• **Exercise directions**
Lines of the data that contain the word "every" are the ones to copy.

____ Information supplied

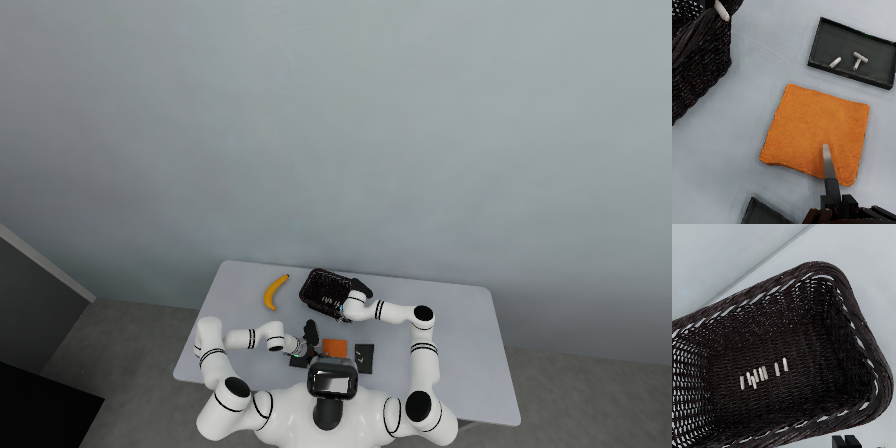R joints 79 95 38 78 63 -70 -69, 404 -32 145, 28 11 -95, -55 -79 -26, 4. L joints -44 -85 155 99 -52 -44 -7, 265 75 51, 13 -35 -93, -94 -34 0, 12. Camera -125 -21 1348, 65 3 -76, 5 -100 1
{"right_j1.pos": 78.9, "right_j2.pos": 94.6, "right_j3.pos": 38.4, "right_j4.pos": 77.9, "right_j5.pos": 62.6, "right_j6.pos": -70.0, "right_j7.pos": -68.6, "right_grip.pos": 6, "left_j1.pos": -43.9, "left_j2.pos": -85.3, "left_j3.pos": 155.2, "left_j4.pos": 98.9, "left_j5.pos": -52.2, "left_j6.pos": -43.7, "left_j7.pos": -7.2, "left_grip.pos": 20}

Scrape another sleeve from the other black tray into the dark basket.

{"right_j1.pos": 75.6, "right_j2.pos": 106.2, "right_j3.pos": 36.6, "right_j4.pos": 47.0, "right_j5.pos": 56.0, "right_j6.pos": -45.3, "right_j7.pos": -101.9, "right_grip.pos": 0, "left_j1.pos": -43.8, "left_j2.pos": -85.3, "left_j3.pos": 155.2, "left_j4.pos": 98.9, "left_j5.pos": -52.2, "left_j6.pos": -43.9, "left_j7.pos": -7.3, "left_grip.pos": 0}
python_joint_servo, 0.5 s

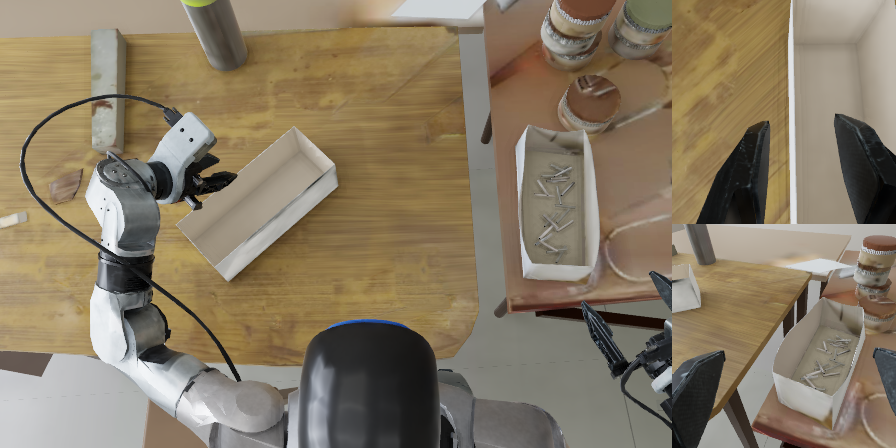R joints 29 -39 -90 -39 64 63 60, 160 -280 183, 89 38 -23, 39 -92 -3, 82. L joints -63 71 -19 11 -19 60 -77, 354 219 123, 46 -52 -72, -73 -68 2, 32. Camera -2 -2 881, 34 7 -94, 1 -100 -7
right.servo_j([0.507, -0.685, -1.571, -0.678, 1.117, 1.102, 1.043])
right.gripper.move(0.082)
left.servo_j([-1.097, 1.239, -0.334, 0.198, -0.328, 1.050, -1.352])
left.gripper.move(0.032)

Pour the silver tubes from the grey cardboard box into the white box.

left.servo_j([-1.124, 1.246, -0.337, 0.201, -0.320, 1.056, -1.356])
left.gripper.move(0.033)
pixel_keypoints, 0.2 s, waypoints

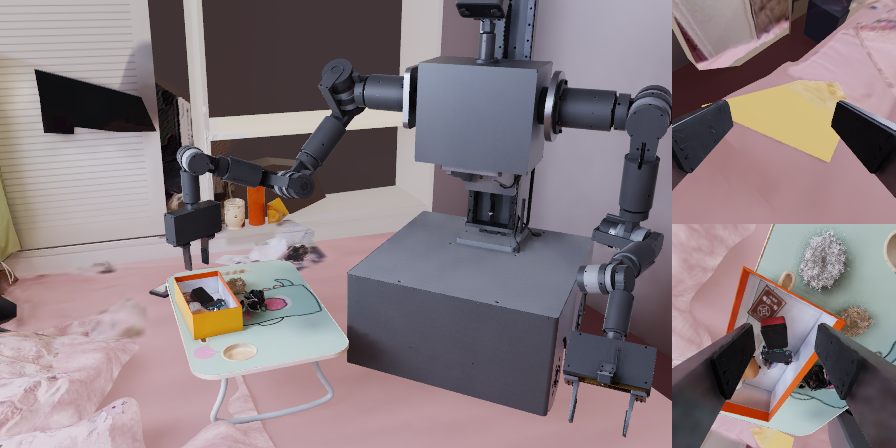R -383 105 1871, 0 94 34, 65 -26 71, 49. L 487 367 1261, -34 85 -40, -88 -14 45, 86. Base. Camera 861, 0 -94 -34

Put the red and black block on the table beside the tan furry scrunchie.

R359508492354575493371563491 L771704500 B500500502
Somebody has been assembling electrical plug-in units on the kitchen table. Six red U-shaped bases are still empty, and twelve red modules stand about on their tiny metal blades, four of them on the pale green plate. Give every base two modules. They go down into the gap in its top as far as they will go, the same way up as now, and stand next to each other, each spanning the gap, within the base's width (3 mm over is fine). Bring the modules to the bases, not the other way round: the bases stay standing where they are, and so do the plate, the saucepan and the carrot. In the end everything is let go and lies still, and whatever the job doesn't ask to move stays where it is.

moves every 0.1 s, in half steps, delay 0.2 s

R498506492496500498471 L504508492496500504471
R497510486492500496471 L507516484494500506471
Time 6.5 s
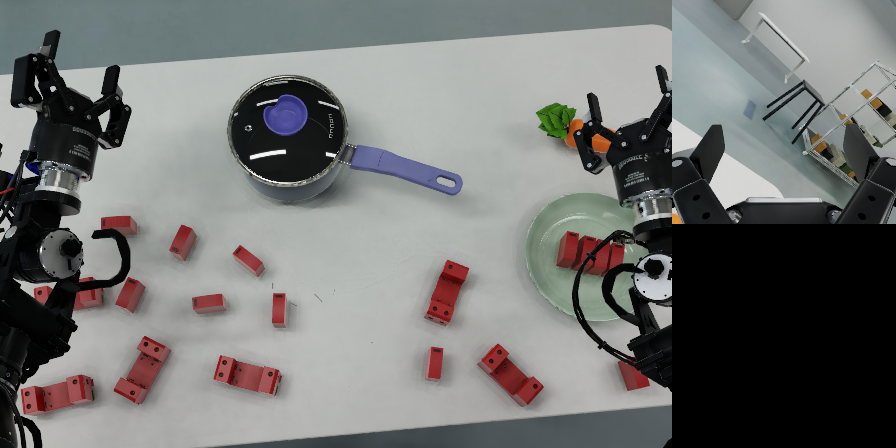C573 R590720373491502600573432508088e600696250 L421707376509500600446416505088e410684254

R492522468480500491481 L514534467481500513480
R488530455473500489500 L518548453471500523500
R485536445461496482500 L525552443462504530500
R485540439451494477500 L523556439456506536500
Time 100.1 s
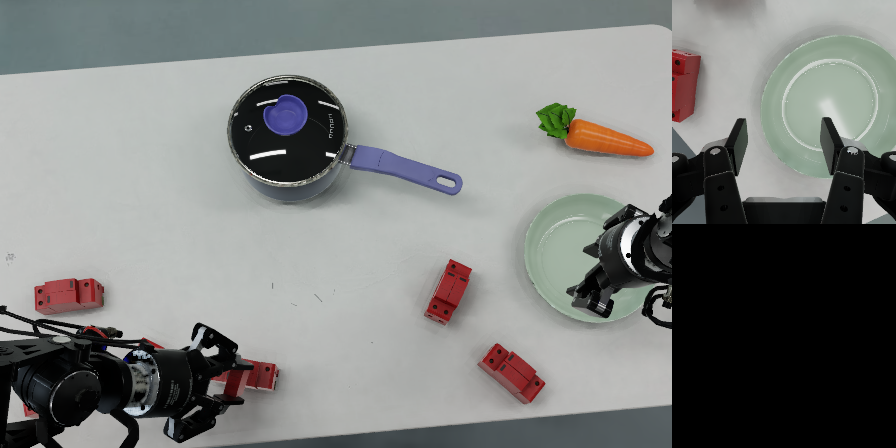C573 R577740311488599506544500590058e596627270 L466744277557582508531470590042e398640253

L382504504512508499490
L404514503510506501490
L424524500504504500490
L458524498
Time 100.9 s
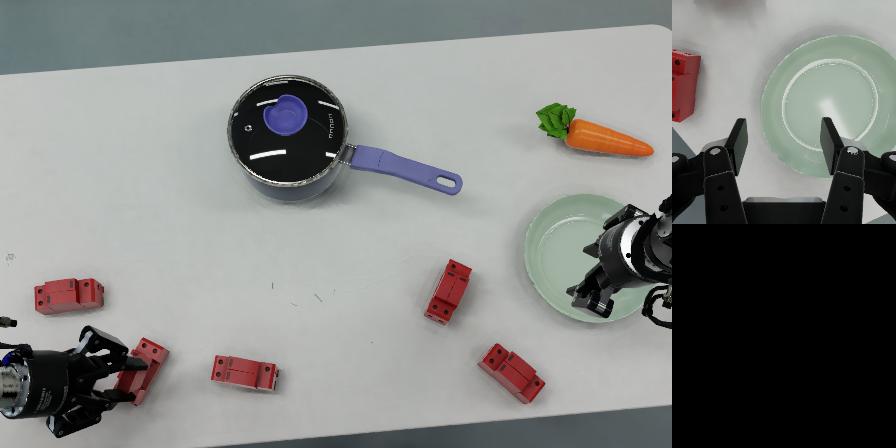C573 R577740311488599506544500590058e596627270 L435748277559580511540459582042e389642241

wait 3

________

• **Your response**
Somebody has been assembling electrical plug-in units on the kitchen table. Six red U-shaped bases are still empty, and twelve red modules stand about on their tiny metal blades, four of them on the pale green plate. Give every base two modules. They go down into the gap in its top as far as they will go, the same way up as now, and stand next to each other, each spanning the gap, within the base's width (3 mm over is fine). Bring the modules to the bases, not the other way round: the bases stay standing where they are, and so do the plate, the saucepan and the carrot. In the end everything is let go and lies still, and whatever the job doesn't ask to move stays where it is.
moves every 0.1 s, in half steps, delay 0.2 s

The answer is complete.